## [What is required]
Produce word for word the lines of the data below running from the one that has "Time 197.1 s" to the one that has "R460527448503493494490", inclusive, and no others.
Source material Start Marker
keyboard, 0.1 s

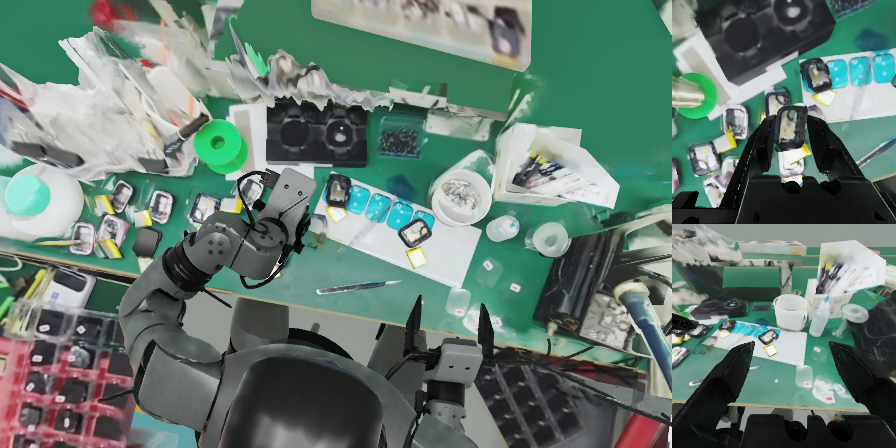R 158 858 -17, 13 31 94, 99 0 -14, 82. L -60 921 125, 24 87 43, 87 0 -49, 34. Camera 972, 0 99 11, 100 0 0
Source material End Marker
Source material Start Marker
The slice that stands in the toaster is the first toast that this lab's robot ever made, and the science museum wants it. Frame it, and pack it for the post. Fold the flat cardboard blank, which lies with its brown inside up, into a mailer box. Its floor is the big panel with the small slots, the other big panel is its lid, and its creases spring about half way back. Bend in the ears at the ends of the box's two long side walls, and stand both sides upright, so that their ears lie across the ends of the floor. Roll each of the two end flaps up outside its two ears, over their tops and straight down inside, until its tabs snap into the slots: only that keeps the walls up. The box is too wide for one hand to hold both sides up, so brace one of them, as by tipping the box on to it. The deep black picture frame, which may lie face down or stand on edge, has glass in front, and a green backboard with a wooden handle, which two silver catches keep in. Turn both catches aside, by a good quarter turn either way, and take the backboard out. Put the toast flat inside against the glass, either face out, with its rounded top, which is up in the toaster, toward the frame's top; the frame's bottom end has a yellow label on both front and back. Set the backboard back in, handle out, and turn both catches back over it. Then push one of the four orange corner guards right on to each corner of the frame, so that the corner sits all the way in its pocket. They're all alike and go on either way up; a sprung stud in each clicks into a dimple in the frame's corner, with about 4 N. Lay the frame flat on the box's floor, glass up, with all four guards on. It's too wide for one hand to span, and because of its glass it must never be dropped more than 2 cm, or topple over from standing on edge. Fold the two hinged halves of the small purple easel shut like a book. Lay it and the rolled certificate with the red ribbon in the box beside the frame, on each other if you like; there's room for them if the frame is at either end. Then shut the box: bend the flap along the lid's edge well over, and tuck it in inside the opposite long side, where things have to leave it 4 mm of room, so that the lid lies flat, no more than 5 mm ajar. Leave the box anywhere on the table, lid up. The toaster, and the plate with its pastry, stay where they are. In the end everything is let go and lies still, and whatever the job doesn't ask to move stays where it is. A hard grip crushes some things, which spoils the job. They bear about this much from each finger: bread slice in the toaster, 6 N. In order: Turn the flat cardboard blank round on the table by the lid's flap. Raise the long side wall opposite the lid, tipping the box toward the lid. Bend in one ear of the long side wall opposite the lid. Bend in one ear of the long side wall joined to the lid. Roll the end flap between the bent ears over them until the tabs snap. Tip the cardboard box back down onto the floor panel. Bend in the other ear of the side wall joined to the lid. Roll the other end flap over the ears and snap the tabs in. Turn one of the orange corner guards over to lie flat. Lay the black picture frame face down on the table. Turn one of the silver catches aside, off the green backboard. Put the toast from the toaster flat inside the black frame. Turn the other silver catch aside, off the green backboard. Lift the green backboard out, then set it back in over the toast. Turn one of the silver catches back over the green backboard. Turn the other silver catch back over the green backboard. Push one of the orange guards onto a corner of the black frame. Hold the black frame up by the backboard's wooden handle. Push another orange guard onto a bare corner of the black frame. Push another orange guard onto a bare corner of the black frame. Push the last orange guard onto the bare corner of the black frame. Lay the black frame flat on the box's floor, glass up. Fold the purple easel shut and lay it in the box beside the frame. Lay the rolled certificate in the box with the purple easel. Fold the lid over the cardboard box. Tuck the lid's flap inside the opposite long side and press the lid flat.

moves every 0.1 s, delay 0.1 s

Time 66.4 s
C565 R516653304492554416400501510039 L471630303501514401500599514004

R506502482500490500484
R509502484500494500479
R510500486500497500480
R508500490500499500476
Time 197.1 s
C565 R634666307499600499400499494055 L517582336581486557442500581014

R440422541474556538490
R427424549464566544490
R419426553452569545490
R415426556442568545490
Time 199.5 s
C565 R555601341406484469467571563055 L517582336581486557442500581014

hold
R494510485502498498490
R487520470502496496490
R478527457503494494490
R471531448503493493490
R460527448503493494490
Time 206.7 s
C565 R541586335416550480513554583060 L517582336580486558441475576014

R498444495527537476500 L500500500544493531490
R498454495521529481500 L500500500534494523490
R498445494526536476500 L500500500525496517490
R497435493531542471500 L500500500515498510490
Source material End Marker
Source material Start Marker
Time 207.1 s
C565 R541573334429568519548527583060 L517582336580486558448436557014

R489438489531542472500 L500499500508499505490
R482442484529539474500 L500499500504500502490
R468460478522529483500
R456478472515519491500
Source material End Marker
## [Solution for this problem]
Time 197.1 s
C565 R634666307499600499400499494055 L517582336581486557442500581014

R440422541474556538490
R427424549464566544490
R419426553452569545490
R415426556442568545490
Time 199.5 s
C565 R555601341406484469467571563055 L517582336581486557442500581014

hold
R494510485502498498490
R487520470502496496490
R478527457503494494490
R471531448503493493490
R460527448503493494490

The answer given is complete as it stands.